Distributed containment control for multi-agent systems with time delay is investigated, where the communication topology is directed. Different from the existing literature which mainly focuses on general linear dynamics with time delay, containment control of nonlinear dynamics is discussed with the help of a new follower-based time-varying delays control protocol. Furthermore, there always exist uncertainties in the controller and observer gain matrices, a novel class of non-fragile containment control with time delay is addressed for the first time, which can be more applicable and more significant to real physical systems. By making use of the convex analysis, algebraic graph theory, matrix transformation and Lyapunov theory, it is derived that the obtained results are cast as feasible linear matrix inequalities and the states of the followers finally converge to the convex hull formed by the leaders. Finally, two simulation examples of nine-agents topology are presented to verify the validity of obtained theoretical analysis.

Disclosure statement

No potential conflict of interest was reported by the author(s).

Additional information

Funding

This work was supported by National Natural Science Foundation of China [grant numbers 61973050 and 61773089] by Fundamental Research Funds for the Central Universities under [grant numbers DUT20GJ209 and DUT20JC14].

Notes on contributors

Tuo Zhou

Tuo Zhou received the BS degree from the Wuhan University of Science and Technology, Hubei, China, in 2012. He is currently pursuing the PhD degree with the School of Control Science and Engineering, Dalian University of Technology, Dalian, China.
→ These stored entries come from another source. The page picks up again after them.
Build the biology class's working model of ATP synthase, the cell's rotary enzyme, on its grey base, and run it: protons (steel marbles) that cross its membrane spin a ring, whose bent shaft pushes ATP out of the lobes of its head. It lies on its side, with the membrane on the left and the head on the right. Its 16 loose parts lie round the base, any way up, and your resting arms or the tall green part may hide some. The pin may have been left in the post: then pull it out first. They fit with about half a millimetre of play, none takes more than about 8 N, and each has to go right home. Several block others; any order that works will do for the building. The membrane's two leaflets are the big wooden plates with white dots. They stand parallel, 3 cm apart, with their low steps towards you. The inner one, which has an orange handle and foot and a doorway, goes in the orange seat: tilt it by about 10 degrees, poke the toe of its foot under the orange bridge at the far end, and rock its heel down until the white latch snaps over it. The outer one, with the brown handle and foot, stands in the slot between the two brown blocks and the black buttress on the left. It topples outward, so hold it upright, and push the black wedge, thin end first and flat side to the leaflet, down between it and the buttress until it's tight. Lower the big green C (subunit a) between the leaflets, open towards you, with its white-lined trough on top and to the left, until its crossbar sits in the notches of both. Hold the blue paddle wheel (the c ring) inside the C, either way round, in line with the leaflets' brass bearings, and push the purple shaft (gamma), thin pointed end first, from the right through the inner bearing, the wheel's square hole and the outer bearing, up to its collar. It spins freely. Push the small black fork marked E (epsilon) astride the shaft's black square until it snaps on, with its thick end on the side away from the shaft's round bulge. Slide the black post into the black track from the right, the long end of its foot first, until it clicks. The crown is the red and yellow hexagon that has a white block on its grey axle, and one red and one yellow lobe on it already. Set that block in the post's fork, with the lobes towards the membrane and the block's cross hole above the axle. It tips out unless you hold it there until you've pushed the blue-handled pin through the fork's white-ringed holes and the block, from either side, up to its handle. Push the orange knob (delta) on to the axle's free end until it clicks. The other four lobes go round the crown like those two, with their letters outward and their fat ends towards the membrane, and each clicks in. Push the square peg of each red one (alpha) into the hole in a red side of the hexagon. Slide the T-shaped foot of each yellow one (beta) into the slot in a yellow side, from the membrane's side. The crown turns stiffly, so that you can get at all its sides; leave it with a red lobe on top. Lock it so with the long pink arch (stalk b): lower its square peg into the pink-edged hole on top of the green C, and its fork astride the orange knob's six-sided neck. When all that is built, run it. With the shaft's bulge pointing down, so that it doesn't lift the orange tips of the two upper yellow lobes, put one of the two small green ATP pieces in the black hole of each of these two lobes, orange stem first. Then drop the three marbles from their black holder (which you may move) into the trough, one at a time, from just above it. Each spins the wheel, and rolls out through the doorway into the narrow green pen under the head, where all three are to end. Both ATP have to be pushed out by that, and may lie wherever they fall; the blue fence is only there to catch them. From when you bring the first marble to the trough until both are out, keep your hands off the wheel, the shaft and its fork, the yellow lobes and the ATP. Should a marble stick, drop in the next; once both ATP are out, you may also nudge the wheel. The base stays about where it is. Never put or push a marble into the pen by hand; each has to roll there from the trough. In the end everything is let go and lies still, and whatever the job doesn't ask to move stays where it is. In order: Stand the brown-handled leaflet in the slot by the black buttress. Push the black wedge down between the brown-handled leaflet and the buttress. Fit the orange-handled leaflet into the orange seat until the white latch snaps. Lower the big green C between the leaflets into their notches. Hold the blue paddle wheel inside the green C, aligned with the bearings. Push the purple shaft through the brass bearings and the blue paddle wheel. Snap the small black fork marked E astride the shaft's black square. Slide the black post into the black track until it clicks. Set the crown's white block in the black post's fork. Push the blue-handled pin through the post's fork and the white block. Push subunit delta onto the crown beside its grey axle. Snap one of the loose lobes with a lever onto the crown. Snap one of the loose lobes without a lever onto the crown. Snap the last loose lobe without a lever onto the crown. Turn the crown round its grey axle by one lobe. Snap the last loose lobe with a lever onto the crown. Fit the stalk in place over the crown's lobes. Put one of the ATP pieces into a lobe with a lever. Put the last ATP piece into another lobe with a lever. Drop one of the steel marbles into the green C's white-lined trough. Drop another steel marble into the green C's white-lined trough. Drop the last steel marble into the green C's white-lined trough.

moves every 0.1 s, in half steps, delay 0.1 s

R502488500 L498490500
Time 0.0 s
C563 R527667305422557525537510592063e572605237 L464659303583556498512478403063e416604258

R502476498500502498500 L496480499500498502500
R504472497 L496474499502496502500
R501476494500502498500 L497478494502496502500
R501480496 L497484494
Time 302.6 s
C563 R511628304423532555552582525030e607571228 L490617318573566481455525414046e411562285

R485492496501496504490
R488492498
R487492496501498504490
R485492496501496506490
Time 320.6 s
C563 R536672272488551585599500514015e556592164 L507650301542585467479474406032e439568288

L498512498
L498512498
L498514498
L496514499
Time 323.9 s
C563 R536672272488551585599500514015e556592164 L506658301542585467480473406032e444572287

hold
His current research interests include event-triggered control, consensus and containment control.

Quanli Liu

Quanli Liu received the PhD degree in control theory and control engineering from the Dalian University of Technology, Dalian, China, in 2005. Since 2005, he has been with the Dalian University of Technology, where he is currently a Professor with the Faculty of Electronic Information and Electrical Engineering. His research interests include process industry process planning, decision-making, optimization scheduling and embedded system research.

Dong Wang

Dong Wang received the PhD degree in control theory and control engineering from the Dalian University of Technology, China, in 2010. Since 2010, he has been with the Dalian University of Technology, where he is currently a professor with the School of Control Science and Engineering. His current research interests include multiagent systems, distributed optimization, fault detection and switched systems.

Wei Wang

Wei Wang received the bachelor’s, master’s, and PhD degrees in industrial automation from Northeastern University, Shenyang, China, in 1982, 1986, and 1988, respectively. He was a Postdoctoral Fellow with the Division of Engineering Cybernetics, Norwegian University of Science and Technology, Trondheim, Norway, from 1990 to 1992, a Professor and the Vice Director of the Research Center of Automation, Northeastern University from 1995 to 1999, and a Research Fellow with the Department of Engineering Science, University of Oxford, Oxford, U.K., from 1998 to 1999. He is currently a Professor with the School of Control Science and Engineering, Dalian University of Technology, Dalian, China. He has authored the two books in Chinese titled Generalized Predictive Control Theory and Its Applications (Science Publishing House, China, 1997) and Multimodel Control and Its Applications (Science Publishing House, China, 2002). He has published over 200 papers in international and domestic journals. His research interests are in adaptive control, predictive control, robotics, computer integrated manufacturing systems, and computer control of industrial process.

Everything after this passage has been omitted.